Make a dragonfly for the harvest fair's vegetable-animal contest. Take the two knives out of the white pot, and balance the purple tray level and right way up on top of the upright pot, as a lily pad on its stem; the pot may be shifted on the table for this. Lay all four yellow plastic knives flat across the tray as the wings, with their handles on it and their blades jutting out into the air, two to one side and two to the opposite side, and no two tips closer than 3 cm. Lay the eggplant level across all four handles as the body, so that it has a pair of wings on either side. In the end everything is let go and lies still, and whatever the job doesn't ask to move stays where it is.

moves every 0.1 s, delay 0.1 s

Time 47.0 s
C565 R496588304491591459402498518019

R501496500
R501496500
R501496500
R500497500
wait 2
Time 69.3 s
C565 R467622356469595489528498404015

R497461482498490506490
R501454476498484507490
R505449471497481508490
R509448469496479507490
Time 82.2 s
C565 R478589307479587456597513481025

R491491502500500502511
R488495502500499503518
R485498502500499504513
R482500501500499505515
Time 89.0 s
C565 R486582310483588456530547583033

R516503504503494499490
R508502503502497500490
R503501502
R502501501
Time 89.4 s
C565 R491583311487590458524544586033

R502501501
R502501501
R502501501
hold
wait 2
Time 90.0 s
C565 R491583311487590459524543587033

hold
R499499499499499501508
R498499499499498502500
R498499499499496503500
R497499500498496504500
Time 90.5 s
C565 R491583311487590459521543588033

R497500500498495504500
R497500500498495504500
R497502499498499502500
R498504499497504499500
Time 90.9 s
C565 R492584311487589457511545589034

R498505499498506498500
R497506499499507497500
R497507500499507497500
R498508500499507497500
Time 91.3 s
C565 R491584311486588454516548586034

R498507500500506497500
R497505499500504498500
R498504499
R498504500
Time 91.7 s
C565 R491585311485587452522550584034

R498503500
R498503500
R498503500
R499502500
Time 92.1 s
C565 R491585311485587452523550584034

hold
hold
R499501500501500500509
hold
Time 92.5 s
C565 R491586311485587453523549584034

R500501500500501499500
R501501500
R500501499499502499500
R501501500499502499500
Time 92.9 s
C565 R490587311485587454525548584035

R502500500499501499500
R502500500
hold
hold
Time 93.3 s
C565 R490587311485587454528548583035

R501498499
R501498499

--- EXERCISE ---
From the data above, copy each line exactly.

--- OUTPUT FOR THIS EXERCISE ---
Make a dragonfly for the harvest fair's vegetable-animal contest. Take the two knives out of the white pot, and balance the purple tray level and right way up on top of the upright pot, as a lily pad on its stem; the pot may be shifted on the table for this. Lay all four yellow plastic knives flat across the tray as the wings, with their handles on it and their blades jutting out into the air, two to one side and two to the opposite side, and no two tips closer than 3 cm. Lay the eggplant level across all four handles as the body, so that it has a pair of wings on either side. In the end everything is let go and lies still, and whatever the job doesn't ask to move stays where it is.

moves every 0.1 s, delay 0.1 s

Time 47.0 s
C565 R496588304491591459402498518019

R501496500
R501496500
R501496500
R500497500
wait 2
Time 69.3 s
C565 R467622356469595489528498404015

R497461482498490506490
R501454476498484507490
R505449471497481508490
R509448469496479507490
Time 82.2 s
C565 R478589307479587456597513481025

R491491502500500502511
R488495502500499503518
R485498502500499504513
R482500501500499505515
Time 89.0 s
C565 R486582310483588456530547583033

R516503504503494499490
R508502503502497500490
R503501502
R502501501
Time 89.4 s
C565 R491583311487590458524544586033

R502501501
R502501501
R502501501
hold
wait 2
Time 90.0 s
C565 R491583311487590459524543587033

hold
R499499499499499501508
R498499499499498502500
R498499499499496503500
R497499500498496504500
Time 90.5 s
C565 R491583311487590459521543588033

R497500500498495504500
R497500500498495504500
R497502499498499502500
R498504499497504499500
Time 90.9 s
C565 R492584311487589457511545589034

R498505499498506498500
R497506499499507497500
R497507500499507497500
R498508500499507497500
Time 91.3 s
C565 R491584311486588454516548586034

R498507500500506497500
R497505499500504498500
R498504499
R498504500
Time 91.7 s
C565 R491585311485587452522550584034

R498503500
R498503500
R498503500
R499502500
Time 92.1 s
C565 R491585311485587452523550584034

hold
hold
R499501500501500500509
hold
Time 92.5 s
C565 R491586311485587453523549584034

R500501500500501499500
R501501500
R500501499499502499500
R501501500499502499500
Time 92.9 s
C565 R490587311485587454525548584035

R502500500499501499500
R502500500
hold
hold
Time 93.3 s
C565 R490587311485587454528548583035

R501498499
R501498499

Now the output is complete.